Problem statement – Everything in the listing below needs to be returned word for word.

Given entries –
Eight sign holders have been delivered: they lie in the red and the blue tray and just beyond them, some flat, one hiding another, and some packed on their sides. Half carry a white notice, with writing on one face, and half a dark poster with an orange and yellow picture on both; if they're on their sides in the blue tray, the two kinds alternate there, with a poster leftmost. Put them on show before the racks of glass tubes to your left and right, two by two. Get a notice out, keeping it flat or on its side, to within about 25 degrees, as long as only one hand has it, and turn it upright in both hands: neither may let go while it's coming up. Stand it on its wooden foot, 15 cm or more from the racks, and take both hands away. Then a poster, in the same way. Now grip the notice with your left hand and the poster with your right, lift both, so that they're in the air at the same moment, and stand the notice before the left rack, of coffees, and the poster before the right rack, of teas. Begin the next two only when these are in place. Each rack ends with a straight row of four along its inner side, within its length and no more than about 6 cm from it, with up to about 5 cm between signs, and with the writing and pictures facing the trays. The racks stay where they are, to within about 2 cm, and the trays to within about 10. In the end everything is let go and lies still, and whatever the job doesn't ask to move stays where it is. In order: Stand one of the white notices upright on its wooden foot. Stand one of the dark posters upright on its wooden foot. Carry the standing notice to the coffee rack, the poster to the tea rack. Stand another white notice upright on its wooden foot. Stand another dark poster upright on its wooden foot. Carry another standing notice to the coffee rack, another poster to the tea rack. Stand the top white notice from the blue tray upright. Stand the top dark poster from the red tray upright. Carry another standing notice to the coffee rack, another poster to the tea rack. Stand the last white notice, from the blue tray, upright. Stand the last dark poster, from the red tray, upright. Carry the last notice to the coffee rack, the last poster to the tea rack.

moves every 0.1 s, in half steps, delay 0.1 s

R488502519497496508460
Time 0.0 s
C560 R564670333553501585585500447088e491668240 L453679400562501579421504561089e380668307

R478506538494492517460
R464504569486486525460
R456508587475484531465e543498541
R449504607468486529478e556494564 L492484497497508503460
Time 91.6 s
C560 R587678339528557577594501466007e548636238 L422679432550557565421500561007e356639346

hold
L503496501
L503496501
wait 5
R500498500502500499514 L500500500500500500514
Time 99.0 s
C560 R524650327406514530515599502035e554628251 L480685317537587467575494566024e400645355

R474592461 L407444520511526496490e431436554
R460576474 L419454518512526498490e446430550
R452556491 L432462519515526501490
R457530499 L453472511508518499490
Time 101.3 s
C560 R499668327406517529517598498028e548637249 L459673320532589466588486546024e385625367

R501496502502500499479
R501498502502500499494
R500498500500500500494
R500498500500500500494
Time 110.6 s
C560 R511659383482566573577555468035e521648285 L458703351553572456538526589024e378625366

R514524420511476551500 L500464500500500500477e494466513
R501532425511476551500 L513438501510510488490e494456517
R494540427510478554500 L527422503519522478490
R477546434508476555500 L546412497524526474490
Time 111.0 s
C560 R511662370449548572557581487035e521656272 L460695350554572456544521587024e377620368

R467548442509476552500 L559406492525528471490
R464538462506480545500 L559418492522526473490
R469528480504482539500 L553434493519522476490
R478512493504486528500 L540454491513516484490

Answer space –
Eight sign holders have been delivered: they lie in the red and the blue tray and just beyond them, some flat, one hiding another, and some packed on their sides. Half carry a white notice, with writing on one face, and half a dark poster with an orange and yellow picture on both; if they're on their sides in the blue tray, the two kinds alternate there, with a poster leftmost. Put them on show before the racks of glass tubes to your left and right, two by two. Get a notice out, keeping it flat or on its side, to within about 25 degrees, as long as only one hand has it, and turn it upright in both hands: neither may let go while it's coming up. Stand it on its wooden foot, 15 cm or more from the racks, and take both hands away. Then a poster, in the same way. Now grip the notice with your left hand and the poster with your right, lift both, so that they're in the air at the same moment, and stand the notice before the left rack, of coffees, and the poster before the right rack, of teas. Begin the next two only when these are in place. Each rack ends with a straight row of four along its inner side, within its length and no more than about 6 cm from it, with up to about 5 cm between signs, and with the writing and pictures facing the trays. The racks stay where they are, to within about 2 cm, and the trays to within about 10. In the end everything is let go and lies still, and whatever the job doesn't ask to move stays where it is. In order: Stand one of the white notices upright on its wooden foot. Stand one of the dark posters upright on its wooden foot. Carry the standing notice to the coffee rack, the poster to the tea rack. Stand another white notice upright on its wooden foot. Stand another dark poster upright on its wooden foot. Carry another standing notice to the coffee rack, another poster to the tea rack. Stand the top white notice from the blue tray upright. Stand the top dark poster from the red tray upright. Carry another standing notice to the coffee rack, another poster to the tea rack. Stand the last white notice, from the blue tray, upright. Stand the last dark poster, from the red tray, upright. Carry the last notice to the coffee rack, the last poster to the tea rack.

moves every 0.1 s, in half steps, delay 0.1 s

R488502519497496508460
Time 0.0 s
C560 R564670333553501585585500447088e491668240 L453679400562501579421504561089e380668307

R478506538494492517460
R464504569486486525460
R456508587475484531465e543498541
R449504607468486529478e556494564 L492484497497508503460
Time 91.6 s
C560 R587678339528557577594501466007e548636238 L422679432550557565421500561007e356639346

hold
L503496501
L503496501
wait 5
R500498500502500499514 L500500500500500500514
Time 99.0 s
C560 R524650327406514530515599502035e554628251 L480685317537587467575494566024e400645355

R474592461 L407444520511526496490e431436554
R460576474 L419454518512526498490e446430550
R452556491 L432462519515526501490
R457530499 L453472511508518499490
Time 101.3 s
C560 R499668327406517529517598498028e548637249 L459673320532589466588486546024e385625367

R501496502502500499479
R501498502502500499494
R500498500500500500494
R500498500500500500494
Time 110.6 s
C560 R511659383482566573577555468035e521648285 L458703351553572456538526589024e378625366

R514524420511476551500 L500464500500500500477e494466513
R501532425511476551500 L513438501510510488490e494456517
R494540427510478554500 L527422503519522478490
R477546434508476555500 L546412497524526474490
Time 111.0 s
C560 R511662370449548572557581487035e521656272 L460695350554572456544521587024e377620368

R467548442509476552500 L559406492525528471490
R464538462506480545500 L559418492522526473490
R469528480504482539500 L553434493519522476490
R478512493504486528500 L540454491513516484490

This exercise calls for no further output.